E poucas misérias morais são tão reveladoras quanto aquela que, diante da dor de alguém, escolhe investigar a vítima com mais rigor do que o agressor.
É como se a consciência, incapaz de sustentar o peso da injustiça, preferisse terceirizar a culpa para quem já está ferido.
Culpar a vítima quase sempre é um atalho emocional para poupar estruturas, conveniências e cumplicidades.
Exigir Justiça demanda coragem, lucidez e, acima de tudo, disposição para encarar o desconforto de reconhecer onde realmente mora a violência.
Já culpar quem sofreu permite preservar reputações, proteger interesses e manter intactos certos afetos ideológicos e morais.
É um expediente perverso: condena-se menos o ato injusto e mais a fragilidade de quem não conseguiu escapar dele.
Existe também um narcisismo disfarçado nesse tipo de reação.
Quem culpa a vítima frequentemente se coloca num pedestal imaginário, como se dissesse: “comigo teria sido diferente”.
Nessa fantasia, o sofrimento alheio vira palco para exibição de falsa superioridade, e não oportunidade de empatia.
Mas a vida real não se curva à arrogância dos que analisam tragédias do alto da própria zona de conforto.
Há violências que desabam rápido demais, manipulações que se instalam silenciosamente, contextos que esmagam qualquer simplificação preguiçosa.
A Justiça, por sua vez, começa onde esse conforto acaba.
Ela exige que se olhe para o fato sem romantizar o agressor nem sabatinar a vítima como se o seu comportamento precisasse atingir um padrão irreal de pureza para merecer proteção.
Porque a dignidade humana não é prêmio por perfeição.
Ninguém precisa ser impecável para ter direito de não ser ferido, violado, humilhado ou descartado.
Talvez por isso tanta gente prefira o “Textão” apequenado: ele oferece a ilusão de reflexão sem o custo ético da responsabilidade.

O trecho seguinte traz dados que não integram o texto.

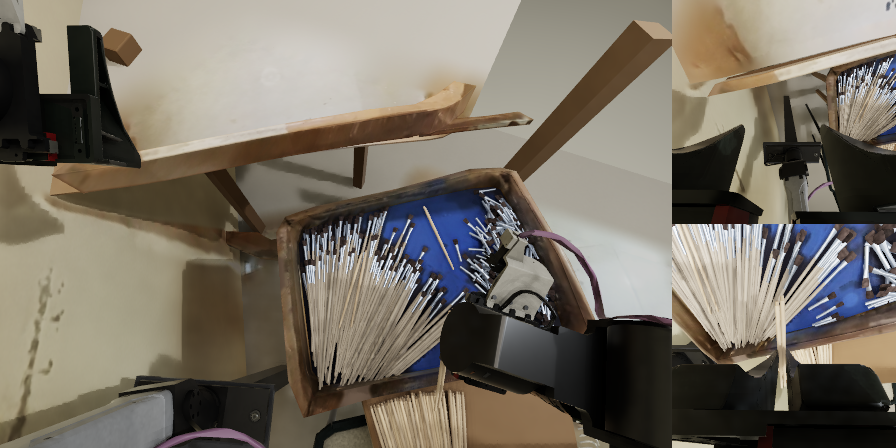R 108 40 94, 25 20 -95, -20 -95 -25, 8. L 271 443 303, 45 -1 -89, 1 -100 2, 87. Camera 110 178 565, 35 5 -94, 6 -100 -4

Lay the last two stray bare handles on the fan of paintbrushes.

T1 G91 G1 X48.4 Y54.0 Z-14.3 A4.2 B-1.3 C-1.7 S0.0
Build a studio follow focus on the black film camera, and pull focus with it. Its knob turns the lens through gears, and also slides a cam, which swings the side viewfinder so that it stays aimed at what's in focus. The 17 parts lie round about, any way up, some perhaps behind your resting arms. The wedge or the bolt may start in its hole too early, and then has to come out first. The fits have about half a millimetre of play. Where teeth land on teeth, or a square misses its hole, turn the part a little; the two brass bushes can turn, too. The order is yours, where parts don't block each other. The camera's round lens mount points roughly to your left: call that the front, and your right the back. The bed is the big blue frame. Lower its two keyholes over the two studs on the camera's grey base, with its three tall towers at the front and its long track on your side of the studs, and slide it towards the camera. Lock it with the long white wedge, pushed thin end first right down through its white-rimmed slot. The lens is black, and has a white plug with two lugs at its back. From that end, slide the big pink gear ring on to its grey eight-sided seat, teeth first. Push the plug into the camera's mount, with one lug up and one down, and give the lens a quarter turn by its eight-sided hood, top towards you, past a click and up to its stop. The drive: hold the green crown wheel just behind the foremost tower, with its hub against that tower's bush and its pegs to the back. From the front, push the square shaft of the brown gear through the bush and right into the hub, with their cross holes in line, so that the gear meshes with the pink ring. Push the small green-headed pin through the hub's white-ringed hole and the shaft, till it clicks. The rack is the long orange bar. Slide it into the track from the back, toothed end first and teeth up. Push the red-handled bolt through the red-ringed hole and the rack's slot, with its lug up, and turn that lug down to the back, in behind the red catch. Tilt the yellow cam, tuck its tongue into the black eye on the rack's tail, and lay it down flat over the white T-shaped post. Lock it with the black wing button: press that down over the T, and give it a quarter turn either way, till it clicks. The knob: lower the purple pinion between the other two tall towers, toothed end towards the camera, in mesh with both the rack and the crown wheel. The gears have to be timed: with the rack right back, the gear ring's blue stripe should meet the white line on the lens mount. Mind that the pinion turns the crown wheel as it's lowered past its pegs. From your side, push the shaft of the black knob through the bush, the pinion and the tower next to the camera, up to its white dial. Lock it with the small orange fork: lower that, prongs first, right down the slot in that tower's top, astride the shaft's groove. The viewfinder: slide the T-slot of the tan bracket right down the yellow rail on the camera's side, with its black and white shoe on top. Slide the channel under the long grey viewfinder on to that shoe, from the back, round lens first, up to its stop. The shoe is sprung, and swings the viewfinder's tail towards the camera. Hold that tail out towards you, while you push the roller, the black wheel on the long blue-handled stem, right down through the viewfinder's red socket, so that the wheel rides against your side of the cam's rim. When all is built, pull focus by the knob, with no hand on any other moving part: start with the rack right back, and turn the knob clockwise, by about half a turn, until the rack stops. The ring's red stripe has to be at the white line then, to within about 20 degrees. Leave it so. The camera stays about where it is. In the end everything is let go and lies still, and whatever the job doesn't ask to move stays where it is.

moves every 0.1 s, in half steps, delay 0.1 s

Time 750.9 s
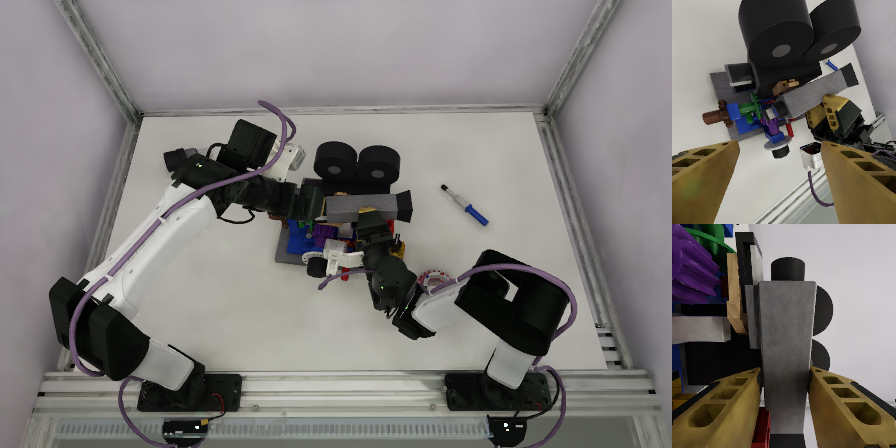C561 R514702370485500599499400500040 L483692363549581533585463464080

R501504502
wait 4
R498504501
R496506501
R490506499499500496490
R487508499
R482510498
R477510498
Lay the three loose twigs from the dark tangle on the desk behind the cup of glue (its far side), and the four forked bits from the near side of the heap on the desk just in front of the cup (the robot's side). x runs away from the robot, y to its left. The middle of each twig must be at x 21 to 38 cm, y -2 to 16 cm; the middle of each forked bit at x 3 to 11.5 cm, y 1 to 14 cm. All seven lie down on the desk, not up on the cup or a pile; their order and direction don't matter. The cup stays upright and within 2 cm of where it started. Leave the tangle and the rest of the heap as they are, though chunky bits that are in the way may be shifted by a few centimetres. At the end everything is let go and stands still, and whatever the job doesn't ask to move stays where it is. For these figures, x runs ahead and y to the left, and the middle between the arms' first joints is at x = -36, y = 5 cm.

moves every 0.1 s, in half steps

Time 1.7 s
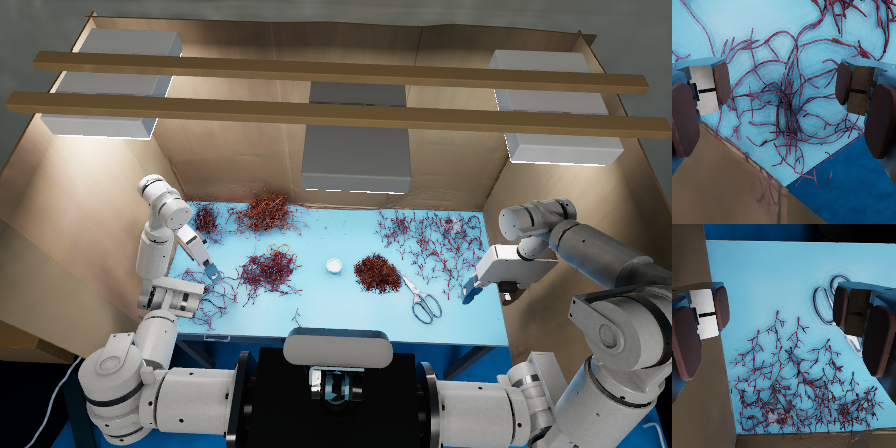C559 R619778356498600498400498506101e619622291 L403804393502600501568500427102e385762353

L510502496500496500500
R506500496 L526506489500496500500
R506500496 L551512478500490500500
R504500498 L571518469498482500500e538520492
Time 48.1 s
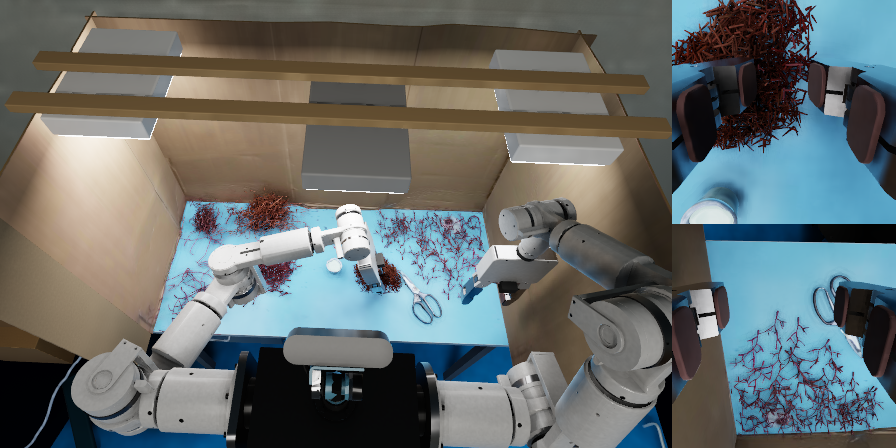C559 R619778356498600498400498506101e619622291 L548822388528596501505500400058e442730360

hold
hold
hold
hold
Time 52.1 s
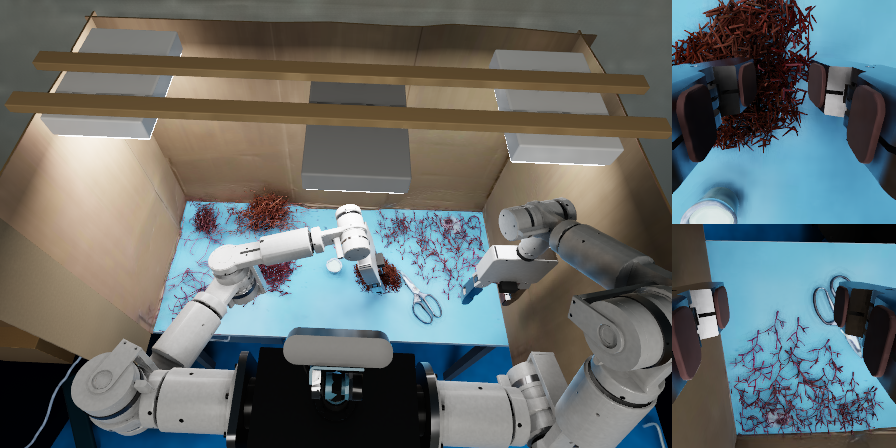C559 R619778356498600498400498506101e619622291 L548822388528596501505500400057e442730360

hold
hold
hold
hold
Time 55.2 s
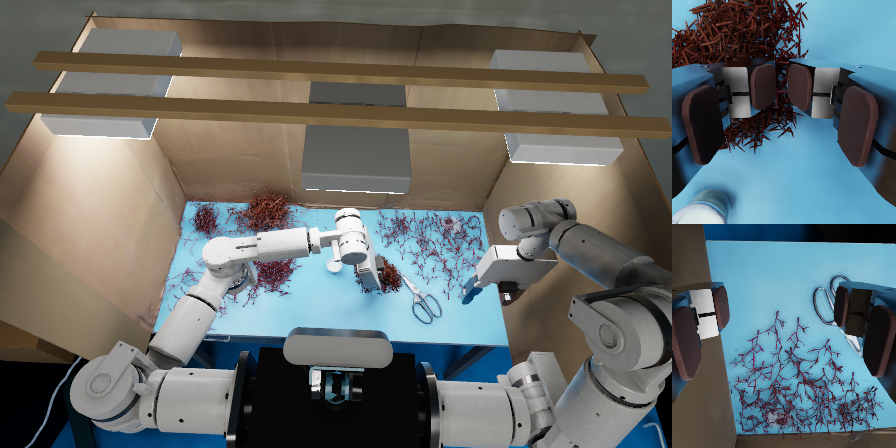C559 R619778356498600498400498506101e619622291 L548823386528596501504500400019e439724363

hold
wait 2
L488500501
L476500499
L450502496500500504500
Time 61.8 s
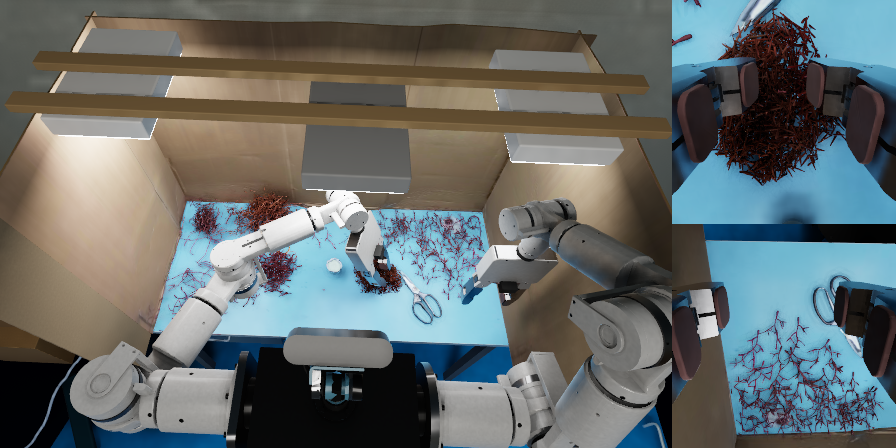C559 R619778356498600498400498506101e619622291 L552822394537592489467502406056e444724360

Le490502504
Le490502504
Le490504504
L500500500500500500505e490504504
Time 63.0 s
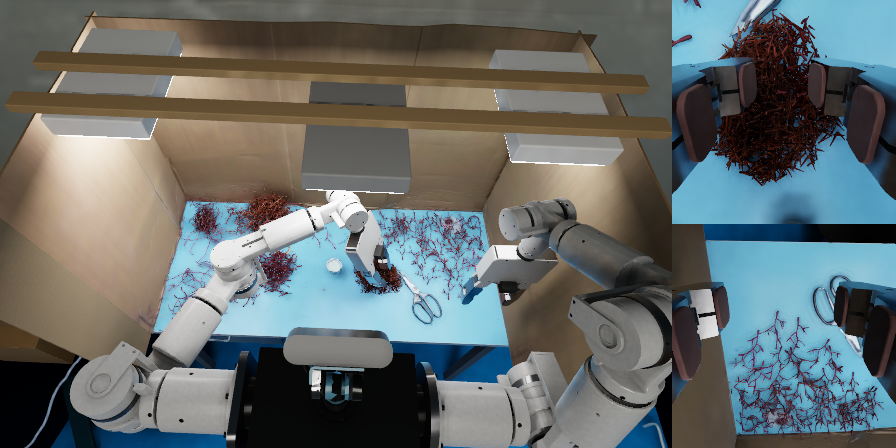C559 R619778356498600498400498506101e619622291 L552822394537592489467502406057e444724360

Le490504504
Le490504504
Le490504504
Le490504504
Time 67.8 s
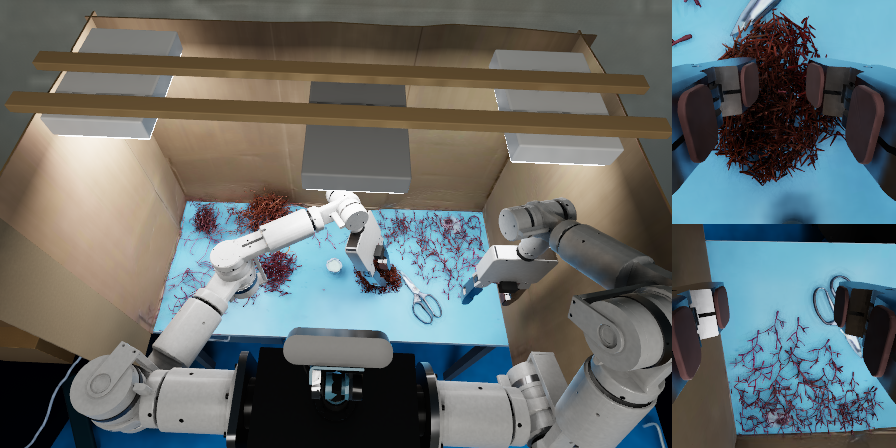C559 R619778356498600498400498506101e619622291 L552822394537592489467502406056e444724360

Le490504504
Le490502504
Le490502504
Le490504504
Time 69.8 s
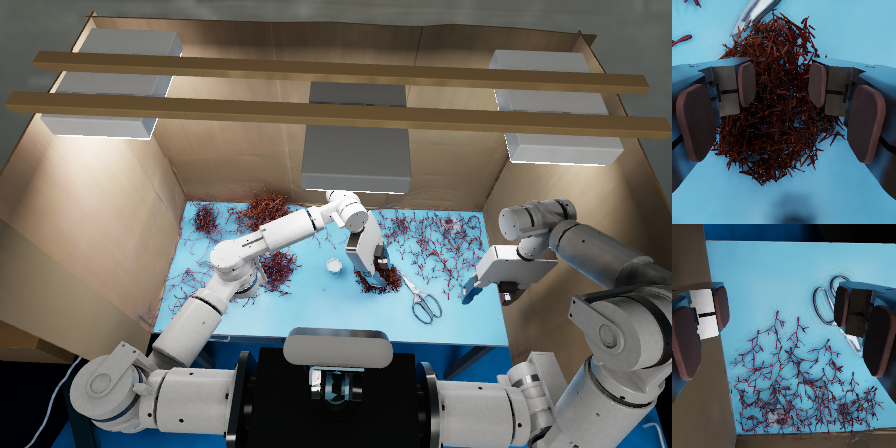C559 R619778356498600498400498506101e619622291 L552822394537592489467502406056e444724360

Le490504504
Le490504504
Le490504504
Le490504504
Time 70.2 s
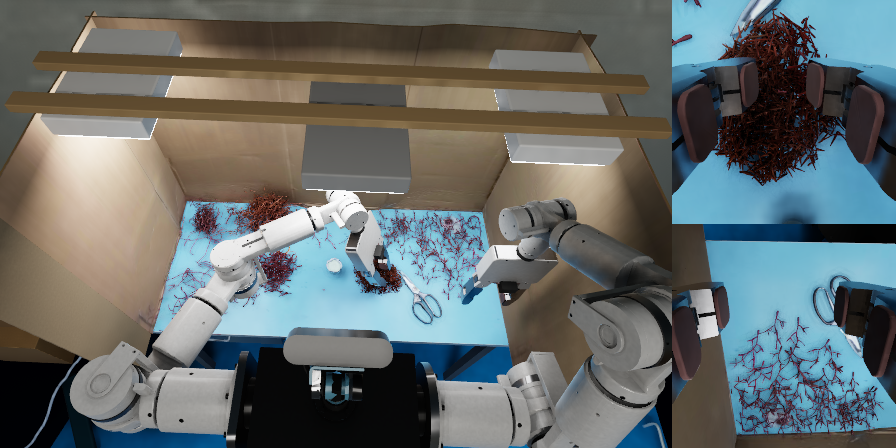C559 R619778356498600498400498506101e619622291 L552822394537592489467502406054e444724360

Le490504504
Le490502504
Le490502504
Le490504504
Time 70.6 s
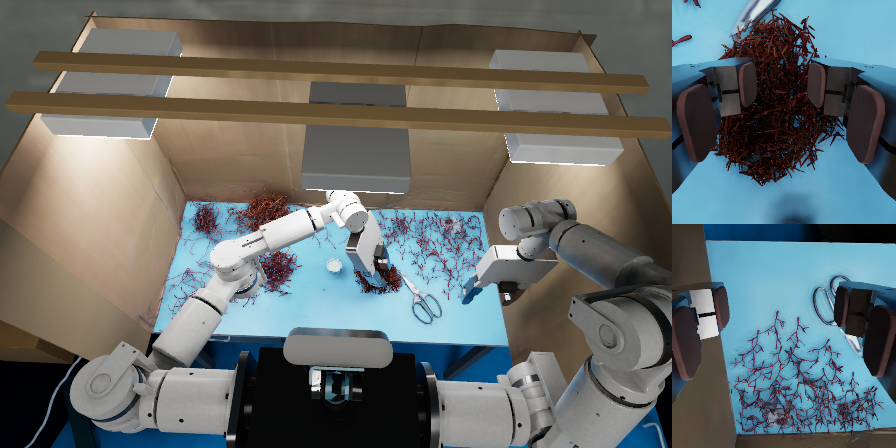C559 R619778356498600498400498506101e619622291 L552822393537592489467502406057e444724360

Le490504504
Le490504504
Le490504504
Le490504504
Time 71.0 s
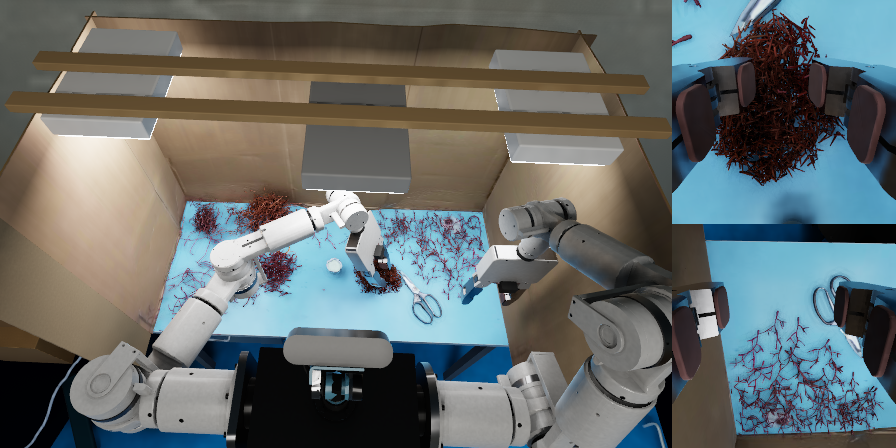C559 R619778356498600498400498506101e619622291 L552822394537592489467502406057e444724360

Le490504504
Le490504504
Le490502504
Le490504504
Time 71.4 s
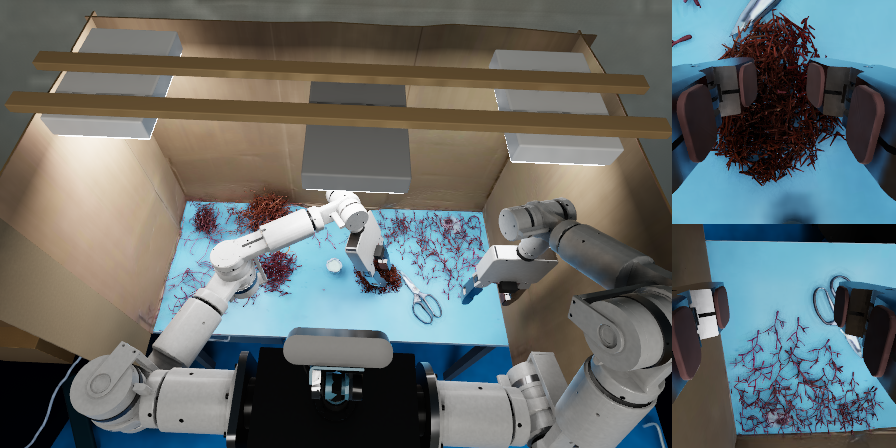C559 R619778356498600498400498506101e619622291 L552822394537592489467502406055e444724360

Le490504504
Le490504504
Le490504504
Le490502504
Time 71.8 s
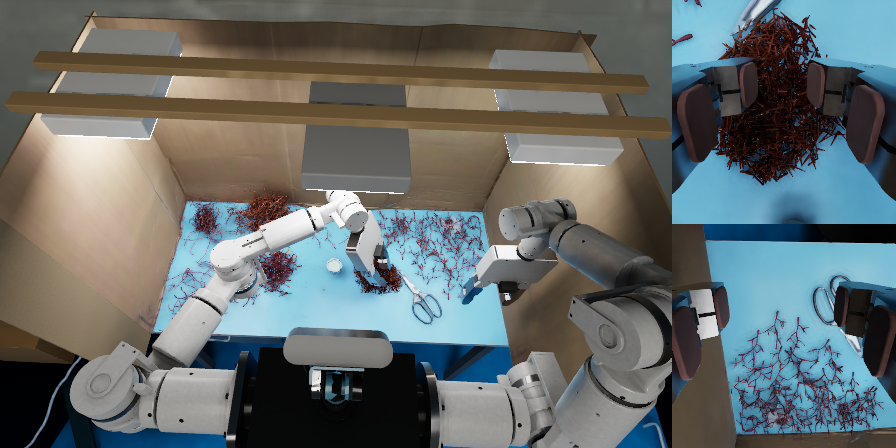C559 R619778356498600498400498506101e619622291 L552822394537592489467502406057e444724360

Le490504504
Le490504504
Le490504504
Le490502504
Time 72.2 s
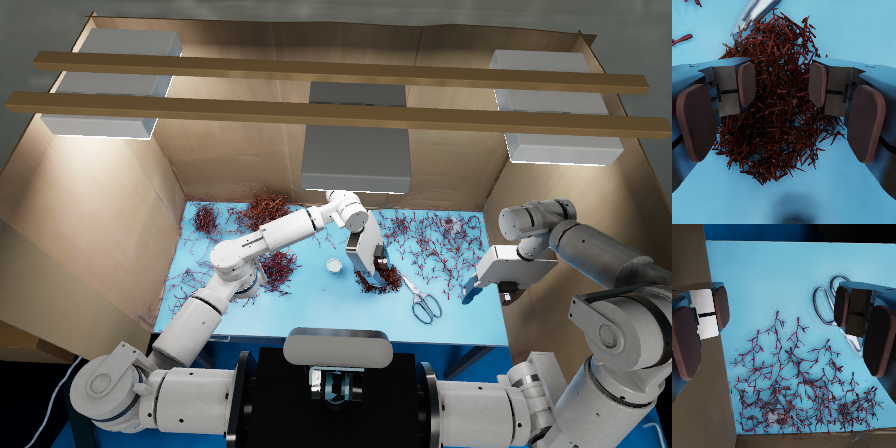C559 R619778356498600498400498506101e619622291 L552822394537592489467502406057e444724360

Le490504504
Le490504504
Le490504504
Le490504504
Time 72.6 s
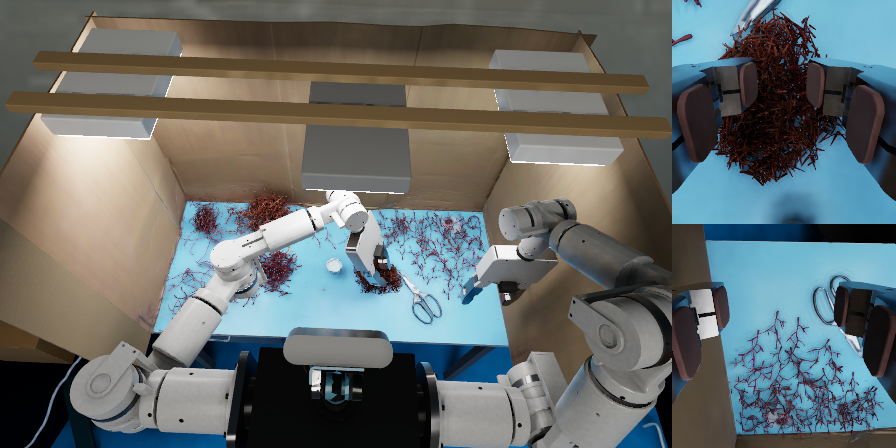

Soa elaborado, parece racional, mas no fundo só repete a velha brutalidade de sempre com mais linhas e menos vergonha.
Clamar por Justiça é muito mais difícil, justamente porque não combina com malabarismo moral.
Pois pede firmeza para nomear a violência, honestidade para não inverter papéis e humanidade para não fazer da dor alheia um tribunal de conveniência.
No fim, textos grandes não engrandecem consciências pequenas.
E toda vez que alguém escolhe culpar a vítima em vez de clamar por Justiça, o que se revela não é criticidade, mas a Miséria Espiritual de quem prefere ferir de novo a reconhecer o verdadeiro culpado.
Onde parece mais fácil culpar a vítima, quase sempre se romantiza a separação, mas nunca se normaliza o direito da mulher viver depois dela.
Há uma curiosa habilidade social em transformar rupturas em narrativas poéticas quando elas não nos ameaçam.
Fala-se da separação como um recomeço bonito, como um gesto de coragem, como um capítulo necessário da vida.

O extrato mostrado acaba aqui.